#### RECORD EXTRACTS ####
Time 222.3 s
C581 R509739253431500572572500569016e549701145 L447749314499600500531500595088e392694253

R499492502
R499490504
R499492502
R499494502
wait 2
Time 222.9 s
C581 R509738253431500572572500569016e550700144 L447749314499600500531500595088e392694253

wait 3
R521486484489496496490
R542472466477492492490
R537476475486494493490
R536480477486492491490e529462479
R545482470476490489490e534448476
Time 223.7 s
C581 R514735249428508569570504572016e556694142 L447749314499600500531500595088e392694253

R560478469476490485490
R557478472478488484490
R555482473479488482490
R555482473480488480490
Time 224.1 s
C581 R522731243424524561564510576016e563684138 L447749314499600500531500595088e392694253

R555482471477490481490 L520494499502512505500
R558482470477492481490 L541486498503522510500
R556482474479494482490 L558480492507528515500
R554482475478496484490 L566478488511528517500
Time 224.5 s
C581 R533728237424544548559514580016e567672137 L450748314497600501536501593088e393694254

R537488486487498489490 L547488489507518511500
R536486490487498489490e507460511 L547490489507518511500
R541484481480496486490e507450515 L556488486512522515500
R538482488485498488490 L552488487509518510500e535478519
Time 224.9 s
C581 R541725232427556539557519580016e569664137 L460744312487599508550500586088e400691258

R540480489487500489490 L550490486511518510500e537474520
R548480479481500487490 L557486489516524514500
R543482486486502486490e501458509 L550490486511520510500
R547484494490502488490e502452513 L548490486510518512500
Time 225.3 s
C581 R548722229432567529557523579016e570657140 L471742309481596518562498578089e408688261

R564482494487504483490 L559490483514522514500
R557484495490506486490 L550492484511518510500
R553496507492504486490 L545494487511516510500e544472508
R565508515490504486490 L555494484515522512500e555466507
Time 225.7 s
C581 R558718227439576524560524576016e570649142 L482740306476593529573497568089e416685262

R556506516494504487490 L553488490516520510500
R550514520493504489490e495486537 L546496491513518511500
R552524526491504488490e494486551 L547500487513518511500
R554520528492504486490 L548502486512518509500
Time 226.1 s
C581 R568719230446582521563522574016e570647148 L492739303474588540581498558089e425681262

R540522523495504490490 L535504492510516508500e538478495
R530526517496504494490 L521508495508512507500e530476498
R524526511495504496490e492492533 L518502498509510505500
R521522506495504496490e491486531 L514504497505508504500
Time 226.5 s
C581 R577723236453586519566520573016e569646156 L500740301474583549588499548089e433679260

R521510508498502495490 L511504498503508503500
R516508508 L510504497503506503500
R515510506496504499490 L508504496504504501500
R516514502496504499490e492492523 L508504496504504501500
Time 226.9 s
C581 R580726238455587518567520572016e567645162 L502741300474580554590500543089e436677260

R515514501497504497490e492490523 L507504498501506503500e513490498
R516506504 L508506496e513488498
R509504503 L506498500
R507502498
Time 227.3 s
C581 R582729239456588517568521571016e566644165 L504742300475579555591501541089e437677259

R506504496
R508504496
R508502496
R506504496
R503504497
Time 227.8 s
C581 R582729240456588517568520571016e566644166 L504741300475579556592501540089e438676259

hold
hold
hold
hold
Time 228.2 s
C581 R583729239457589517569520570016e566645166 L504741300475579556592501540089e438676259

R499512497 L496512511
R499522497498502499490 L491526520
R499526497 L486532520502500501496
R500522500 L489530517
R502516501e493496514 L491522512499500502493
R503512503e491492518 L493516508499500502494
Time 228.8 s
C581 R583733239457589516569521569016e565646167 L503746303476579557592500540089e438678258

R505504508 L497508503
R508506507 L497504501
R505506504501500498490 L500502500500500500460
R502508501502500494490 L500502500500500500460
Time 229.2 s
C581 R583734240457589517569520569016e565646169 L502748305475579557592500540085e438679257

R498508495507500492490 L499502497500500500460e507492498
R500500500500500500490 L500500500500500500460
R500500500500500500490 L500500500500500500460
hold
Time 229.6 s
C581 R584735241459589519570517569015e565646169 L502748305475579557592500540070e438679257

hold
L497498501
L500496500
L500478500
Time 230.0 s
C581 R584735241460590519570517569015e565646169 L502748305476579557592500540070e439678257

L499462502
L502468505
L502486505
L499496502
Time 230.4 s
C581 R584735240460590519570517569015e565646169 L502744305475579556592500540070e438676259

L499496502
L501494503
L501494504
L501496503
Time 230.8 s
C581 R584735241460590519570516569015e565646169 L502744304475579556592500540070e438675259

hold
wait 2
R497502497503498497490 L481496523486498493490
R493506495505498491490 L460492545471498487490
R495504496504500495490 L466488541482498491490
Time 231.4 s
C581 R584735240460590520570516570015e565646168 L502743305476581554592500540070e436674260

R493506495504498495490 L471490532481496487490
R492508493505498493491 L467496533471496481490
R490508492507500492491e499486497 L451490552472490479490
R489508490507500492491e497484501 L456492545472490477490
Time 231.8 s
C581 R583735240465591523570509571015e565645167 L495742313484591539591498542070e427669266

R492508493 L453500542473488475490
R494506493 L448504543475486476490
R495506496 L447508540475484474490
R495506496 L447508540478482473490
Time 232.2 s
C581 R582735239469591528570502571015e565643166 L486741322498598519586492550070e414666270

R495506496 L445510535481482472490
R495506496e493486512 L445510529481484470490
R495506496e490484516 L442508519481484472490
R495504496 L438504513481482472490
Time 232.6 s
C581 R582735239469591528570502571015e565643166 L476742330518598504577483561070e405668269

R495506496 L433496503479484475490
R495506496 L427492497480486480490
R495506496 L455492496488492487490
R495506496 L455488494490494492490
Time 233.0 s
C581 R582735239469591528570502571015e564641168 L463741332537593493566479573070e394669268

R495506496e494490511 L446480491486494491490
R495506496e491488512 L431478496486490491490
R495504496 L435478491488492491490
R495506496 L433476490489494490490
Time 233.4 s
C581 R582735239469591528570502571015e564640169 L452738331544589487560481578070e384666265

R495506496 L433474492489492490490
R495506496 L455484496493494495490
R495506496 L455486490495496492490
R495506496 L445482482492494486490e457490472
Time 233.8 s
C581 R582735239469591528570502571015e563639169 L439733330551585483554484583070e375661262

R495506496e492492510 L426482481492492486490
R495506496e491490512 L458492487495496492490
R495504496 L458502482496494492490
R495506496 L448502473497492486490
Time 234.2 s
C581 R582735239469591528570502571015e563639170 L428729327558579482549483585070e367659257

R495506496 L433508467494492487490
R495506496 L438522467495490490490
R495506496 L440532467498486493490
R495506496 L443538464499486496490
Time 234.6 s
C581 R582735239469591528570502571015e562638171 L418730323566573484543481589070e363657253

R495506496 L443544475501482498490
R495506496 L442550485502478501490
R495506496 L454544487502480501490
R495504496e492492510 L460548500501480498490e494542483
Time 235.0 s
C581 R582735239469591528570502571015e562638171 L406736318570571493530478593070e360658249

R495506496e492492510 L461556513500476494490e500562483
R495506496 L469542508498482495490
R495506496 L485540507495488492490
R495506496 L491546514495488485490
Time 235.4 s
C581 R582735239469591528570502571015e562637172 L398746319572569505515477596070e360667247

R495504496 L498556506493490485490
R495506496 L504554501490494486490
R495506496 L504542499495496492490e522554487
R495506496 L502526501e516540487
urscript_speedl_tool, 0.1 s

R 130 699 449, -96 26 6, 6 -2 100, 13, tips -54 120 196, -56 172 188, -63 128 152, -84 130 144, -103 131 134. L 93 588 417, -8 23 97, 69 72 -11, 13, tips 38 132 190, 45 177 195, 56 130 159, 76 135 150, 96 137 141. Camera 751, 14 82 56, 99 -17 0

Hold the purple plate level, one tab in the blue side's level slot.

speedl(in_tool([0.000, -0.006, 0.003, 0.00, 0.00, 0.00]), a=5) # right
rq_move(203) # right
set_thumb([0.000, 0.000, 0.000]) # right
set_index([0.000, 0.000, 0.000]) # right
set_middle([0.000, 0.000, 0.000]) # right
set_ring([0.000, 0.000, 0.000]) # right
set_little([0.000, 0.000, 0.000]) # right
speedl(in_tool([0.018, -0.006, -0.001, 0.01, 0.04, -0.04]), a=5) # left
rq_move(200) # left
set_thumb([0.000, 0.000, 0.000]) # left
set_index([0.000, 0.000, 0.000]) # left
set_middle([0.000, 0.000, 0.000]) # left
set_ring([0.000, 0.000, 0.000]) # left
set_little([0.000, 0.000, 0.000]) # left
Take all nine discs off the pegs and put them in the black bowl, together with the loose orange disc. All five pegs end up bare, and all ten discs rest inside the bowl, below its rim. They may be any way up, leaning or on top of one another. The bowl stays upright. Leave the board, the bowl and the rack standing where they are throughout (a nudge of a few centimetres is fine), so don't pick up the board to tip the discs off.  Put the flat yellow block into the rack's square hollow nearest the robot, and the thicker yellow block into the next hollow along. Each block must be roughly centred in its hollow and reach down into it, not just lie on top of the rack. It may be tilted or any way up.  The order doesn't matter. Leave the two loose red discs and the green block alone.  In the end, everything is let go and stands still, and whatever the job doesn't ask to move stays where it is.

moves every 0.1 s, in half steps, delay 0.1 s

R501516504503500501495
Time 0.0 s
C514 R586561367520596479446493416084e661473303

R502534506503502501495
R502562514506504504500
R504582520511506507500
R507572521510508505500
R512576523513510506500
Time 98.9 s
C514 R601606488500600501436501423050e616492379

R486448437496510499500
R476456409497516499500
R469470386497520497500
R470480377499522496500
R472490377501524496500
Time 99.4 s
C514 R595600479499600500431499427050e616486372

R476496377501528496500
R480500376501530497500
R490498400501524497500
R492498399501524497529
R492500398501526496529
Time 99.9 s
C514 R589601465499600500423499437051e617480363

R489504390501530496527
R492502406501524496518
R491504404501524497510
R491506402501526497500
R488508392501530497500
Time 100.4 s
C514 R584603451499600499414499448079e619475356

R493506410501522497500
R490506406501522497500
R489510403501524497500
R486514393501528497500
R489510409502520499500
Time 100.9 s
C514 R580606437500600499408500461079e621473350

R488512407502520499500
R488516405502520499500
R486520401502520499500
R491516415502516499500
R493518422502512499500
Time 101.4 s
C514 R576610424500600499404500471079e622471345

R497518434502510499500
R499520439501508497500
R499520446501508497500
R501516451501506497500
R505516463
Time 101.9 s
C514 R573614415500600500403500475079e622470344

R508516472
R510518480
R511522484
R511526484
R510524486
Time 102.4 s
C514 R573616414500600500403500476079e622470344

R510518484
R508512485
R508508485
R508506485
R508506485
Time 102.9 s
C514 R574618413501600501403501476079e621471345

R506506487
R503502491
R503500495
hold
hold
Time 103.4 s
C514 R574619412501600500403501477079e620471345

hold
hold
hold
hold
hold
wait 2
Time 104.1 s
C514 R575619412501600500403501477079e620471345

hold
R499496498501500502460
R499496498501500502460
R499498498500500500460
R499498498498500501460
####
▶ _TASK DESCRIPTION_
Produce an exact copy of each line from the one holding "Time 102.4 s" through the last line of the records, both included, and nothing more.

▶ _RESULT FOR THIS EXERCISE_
Time 102.4 s
C514 R573616414500600500403500476079e622470344

R510518484
R508512485
R508508485
R508506485
R508506485
Time 102.9 s
C514 R574618413501600501403501476079e621471345

R506506487
R503502491
R503500495
hold
hold
Time 103.4 s
C514 R574619412501600500403501477079e620471345

hold
hold
hold
hold
hold
wait 2
Time 104.1 s
C514 R575619412501600500403501477079e620471345

hold
R499496498501500502460
R499496498501500502460
R499498498500500500460
R499498498498500501460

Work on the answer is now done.